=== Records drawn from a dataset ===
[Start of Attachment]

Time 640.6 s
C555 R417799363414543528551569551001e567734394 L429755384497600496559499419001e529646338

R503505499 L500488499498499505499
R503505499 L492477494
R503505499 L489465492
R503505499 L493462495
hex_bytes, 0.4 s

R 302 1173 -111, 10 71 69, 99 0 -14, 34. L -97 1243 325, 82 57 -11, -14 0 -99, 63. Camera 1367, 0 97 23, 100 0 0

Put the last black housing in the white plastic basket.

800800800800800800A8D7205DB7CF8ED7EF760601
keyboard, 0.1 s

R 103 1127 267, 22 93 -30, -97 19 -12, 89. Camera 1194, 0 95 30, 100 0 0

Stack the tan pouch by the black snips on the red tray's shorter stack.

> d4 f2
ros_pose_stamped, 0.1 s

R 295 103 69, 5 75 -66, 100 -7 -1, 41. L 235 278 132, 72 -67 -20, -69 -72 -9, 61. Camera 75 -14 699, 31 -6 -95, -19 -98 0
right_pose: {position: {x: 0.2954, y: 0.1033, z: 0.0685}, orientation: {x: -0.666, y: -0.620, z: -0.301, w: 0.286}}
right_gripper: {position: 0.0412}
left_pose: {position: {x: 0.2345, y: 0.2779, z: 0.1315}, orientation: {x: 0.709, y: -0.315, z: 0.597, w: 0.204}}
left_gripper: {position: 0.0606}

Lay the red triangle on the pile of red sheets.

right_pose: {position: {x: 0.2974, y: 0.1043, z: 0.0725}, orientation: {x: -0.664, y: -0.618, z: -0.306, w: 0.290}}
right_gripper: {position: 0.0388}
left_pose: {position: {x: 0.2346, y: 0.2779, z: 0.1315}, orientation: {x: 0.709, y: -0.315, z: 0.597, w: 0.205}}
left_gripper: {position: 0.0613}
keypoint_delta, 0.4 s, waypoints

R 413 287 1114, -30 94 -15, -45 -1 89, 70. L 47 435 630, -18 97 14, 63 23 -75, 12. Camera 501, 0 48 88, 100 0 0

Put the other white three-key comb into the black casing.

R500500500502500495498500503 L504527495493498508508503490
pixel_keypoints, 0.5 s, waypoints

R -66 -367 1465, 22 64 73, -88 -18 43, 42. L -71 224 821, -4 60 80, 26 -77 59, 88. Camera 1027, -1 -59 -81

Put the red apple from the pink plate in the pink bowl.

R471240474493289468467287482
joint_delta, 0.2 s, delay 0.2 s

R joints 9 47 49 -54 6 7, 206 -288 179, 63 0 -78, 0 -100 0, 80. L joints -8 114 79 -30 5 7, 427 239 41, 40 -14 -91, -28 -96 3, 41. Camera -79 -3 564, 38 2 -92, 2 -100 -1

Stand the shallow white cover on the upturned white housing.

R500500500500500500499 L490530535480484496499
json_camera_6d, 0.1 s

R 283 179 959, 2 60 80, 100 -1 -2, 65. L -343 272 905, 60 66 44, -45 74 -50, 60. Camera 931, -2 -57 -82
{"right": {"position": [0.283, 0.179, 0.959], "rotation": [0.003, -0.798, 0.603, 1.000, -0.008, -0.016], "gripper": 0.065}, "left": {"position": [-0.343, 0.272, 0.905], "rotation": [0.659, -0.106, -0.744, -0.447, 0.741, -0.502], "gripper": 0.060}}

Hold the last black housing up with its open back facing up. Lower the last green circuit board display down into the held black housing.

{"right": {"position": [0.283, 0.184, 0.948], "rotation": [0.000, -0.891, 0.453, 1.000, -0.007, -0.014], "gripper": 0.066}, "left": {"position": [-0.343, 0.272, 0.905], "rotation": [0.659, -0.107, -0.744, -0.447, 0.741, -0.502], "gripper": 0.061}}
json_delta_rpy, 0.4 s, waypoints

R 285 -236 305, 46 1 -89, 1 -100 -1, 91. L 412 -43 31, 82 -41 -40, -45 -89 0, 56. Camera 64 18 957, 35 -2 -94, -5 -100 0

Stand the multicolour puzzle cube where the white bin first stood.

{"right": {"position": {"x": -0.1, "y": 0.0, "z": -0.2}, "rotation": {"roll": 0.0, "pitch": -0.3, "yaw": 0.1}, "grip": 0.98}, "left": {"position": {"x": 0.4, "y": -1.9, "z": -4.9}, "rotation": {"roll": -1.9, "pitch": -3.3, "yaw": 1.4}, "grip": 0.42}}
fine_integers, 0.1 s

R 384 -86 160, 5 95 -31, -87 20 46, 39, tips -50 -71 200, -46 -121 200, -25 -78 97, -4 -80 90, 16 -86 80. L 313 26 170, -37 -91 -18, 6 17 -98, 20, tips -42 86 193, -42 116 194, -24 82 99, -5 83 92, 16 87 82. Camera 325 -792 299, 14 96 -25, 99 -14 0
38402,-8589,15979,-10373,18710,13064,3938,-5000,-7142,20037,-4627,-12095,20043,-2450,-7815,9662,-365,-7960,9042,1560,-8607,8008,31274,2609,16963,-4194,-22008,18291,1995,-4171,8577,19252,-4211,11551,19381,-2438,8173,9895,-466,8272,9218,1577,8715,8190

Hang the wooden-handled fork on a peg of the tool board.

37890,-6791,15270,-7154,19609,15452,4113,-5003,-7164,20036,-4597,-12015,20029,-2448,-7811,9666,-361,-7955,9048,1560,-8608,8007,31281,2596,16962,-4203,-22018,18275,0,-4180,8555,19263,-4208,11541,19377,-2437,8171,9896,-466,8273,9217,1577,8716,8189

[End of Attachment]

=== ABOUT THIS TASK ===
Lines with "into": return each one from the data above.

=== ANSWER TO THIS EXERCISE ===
Put the other white three-key comb into the black casing.
Hold the last black housing up with its open back facing up. Lower the last green circuit board display down into the held black housing.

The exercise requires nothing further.